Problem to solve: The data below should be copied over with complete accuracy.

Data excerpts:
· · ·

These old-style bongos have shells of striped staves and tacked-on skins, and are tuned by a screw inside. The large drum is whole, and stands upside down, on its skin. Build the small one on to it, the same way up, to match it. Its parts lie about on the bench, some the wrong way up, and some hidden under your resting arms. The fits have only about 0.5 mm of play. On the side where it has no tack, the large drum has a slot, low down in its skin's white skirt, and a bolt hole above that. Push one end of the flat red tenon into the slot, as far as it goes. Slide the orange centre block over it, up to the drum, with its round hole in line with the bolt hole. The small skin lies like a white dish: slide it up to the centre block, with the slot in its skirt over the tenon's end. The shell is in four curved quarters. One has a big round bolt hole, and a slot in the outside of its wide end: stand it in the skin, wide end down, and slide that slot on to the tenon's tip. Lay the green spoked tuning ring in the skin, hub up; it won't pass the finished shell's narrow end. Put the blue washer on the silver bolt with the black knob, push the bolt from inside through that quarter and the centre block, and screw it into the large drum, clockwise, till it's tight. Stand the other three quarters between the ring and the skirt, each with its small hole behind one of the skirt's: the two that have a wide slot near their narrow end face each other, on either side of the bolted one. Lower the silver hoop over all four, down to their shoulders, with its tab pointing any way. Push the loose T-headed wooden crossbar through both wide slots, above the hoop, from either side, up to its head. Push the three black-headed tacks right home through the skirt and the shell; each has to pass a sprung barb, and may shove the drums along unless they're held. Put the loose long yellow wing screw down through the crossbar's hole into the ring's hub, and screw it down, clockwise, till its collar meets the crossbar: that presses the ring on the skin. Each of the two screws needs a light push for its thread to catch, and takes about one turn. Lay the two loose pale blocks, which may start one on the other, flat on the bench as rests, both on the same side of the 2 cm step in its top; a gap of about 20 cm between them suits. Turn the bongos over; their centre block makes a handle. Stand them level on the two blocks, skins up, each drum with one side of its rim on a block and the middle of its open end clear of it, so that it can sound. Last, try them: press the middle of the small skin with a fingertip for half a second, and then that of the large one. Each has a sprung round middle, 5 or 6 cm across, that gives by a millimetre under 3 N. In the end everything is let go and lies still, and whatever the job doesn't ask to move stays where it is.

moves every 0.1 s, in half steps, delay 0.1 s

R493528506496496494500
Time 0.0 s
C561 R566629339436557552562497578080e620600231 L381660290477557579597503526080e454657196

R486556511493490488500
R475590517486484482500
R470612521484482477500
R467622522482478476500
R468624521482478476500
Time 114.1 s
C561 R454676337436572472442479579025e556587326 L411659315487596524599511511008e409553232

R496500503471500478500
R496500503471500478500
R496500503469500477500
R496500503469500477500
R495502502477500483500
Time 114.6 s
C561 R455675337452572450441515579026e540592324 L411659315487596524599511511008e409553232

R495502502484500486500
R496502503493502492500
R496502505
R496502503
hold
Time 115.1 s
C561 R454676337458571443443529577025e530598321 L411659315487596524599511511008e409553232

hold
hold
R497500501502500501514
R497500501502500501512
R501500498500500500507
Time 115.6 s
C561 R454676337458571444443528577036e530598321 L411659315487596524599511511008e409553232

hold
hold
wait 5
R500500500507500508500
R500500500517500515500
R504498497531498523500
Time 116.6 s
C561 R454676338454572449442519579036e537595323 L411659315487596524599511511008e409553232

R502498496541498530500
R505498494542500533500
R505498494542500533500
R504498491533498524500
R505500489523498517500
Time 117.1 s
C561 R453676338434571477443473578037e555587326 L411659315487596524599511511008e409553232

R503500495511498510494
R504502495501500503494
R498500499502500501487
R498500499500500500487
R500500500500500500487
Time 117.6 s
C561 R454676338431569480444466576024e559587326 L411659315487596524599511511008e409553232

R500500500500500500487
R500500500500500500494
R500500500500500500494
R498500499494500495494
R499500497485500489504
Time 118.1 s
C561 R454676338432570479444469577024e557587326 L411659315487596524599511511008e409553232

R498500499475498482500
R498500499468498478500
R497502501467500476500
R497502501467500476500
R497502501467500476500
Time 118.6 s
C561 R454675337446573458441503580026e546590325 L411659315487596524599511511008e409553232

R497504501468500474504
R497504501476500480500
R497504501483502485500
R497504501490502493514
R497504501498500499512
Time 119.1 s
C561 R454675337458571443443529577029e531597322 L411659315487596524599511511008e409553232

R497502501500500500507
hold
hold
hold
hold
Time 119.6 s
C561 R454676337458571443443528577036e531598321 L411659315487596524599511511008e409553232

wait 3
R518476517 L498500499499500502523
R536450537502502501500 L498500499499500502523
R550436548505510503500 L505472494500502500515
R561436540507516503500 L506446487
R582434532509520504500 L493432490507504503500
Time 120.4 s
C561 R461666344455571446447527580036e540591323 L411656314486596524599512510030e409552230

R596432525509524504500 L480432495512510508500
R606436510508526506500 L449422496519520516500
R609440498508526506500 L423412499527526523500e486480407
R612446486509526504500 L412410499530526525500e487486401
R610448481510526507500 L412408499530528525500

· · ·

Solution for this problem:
These old-style bongos have shells of striped staves and tacked-on skins, and are tuned by a screw inside. The large drum is whole, and stands upside down, on its skin. Build the small one on to it, the same way up, to match it. Its parts lie about on the bench, some the wrong way up, and some hidden under your resting arms. The fits have only about 0.5 mm of play. On the side where it has no tack, the large drum has a slot, low down in its skin's white skirt, and a bolt hole above that. Push one end of the flat red tenon into the slot, as far as it goes. Slide the orange centre block over it, up to the drum, with its round hole in line with the bolt hole. The small skin lies like a white dish: slide it up to the centre block, with the slot in its skirt over the tenon's end. The shell is in four curved quarters. One has a big round bolt hole, and a slot in the outside of its wide end: stand it in the skin, wide end down, and slide that slot on to the tenon's tip. Lay the green spoked tuning ring in the skin, hub up; it won't pass the finished shell's narrow end. Put the blue washer on the silver bolt with the black knob, push the bolt from inside through that quarter and the centre block, and screw it into the large drum, clockwise, till it's tight. Stand the other three quarters between the ring and the skirt, each with its small hole behind one of the skirt's: the two that have a wide slot near their narrow end face each other, on either side of the bolted one. Lower the silver hoop over all four, down to their shoulders, with its tab pointing any way. Push the loose T-headed wooden crossbar through both wide slots, above the hoop, from either side, up to its head. Push the three black-headed tacks right home through the skirt and the shell; each has to pass a sprung barb, and may shove the drums along unless they're held. Put the loose long yellow wing screw down through the crossbar's hole into the ring's hub, and screw it down, clockwise, till its collar meets the crossbar: that presses the ring on the skin. Each of the two screws needs a light push for its thread to catch, and takes about one turn. Lay the two loose pale blocks, which may start one on the other, flat on the bench as rests, both on the same side of the 2 cm step in its top; a gap of about 20 cm between them suits. Turn the bongos over; their centre block makes a handle. Stand them level on the two blocks, skins up, each drum with one side of its rim on a block and the middle of its open end clear of it, so that it can sound. Last, try them: press the middle of the small skin with a fingertip for half a second, and then that of the large one. Each has a sprung round middle, 5 or 6 cm across, that gives by a millimetre under 3 N. In the end everything is let go and lies still, and whatever the job doesn't ask to move stays where it is.

moves every 0.1 s, in half steps, delay 0.1 s

R493528506496496494500
Time 0.0 s
C561 R566629339436557552562497578080e620600231 L381660290477557579597503526080e454657196

R486556511493490488500
R475590517486484482500
R470612521484482477500
R467622522482478476500
R468624521482478476500
Time 114.1 s
C561 R454676337436572472442479579025e556587326 L411659315487596524599511511008e409553232

R496500503471500478500
R496500503471500478500
R496500503469500477500
R496500503469500477500
R495502502477500483500
Time 114.6 s
C561 R455675337452572450441515579026e540592324 L411659315487596524599511511008e409553232

R495502502484500486500
R496502503493502492500
R496502505
R496502503
hold
Time 115.1 s
C561 R454676337458571443443529577025e530598321 L411659315487596524599511511008e409553232

hold
hold
R497500501502500501514
R497500501502500501512
R501500498500500500507
Time 115.6 s
C561 R454676337458571444443528577036e530598321 L411659315487596524599511511008e409553232

hold
hold
wait 5
R500500500507500508500
R500500500517500515500
R504498497531498523500
Time 116.6 s
C561 R454676338454572449442519579036e537595323 L411659315487596524599511511008e409553232

R502498496541498530500
R505498494542500533500
R505498494542500533500
R504498491533498524500
R505500489523498517500
Time 117.1 s
C561 R453676338434571477443473578037e555587326 L411659315487596524599511511008e409553232

R503500495511498510494
R504502495501500503494
R498500499502500501487
R498500499500500500487
R500500500500500500487
Time 117.6 s
C561 R454676338431569480444466576024e559587326 L411659315487596524599511511008e409553232

R500500500500500500487
R500500500500500500494
R500500500500500500494
R498500499494500495494
R499500497485500489504
Time 118.1 s
C561 R454676338432570479444469577024e557587326 L411659315487596524599511511008e409553232

R498500499475498482500
R498500499468498478500
R497502501467500476500
R497502501467500476500
R497502501467500476500
Time 118.6 s
C561 R454675337446573458441503580026e546590325 L411659315487596524599511511008e409553232

R497504501468500474504
R497504501476500480500
R497504501483502485500
R497504501490502493514
R497504501498500499512
Time 119.1 s
C561 R454675337458571443443529577029e531597322 L411659315487596524599511511008e409553232

R497502501500500500507
hold
hold
hold
hold
Time 119.6 s
C561 R454676337458571443443528577036e531598321 L411659315487596524599511511008e409553232

wait 3
R518476517 L498500499499500502523
R536450537502502501500 L498500499499500502523
R550436548505510503500 L505472494500502500515
R561436540507516503500 L506446487
R582434532509520504500 L493432490507504503500
Time 120.4 s
C561 R461666344455571446447527580036e540591323 L411656314486596524599512510030e409552230

R596432525509524504500 L480432495512510508500
R606436510508526506500 L449422496519520516500
R609440498508526506500 L423412499527526523500e486480407
R612446486509526504500 L412410499530526525500e487486401
R610448481510526507500 L412408499530528525500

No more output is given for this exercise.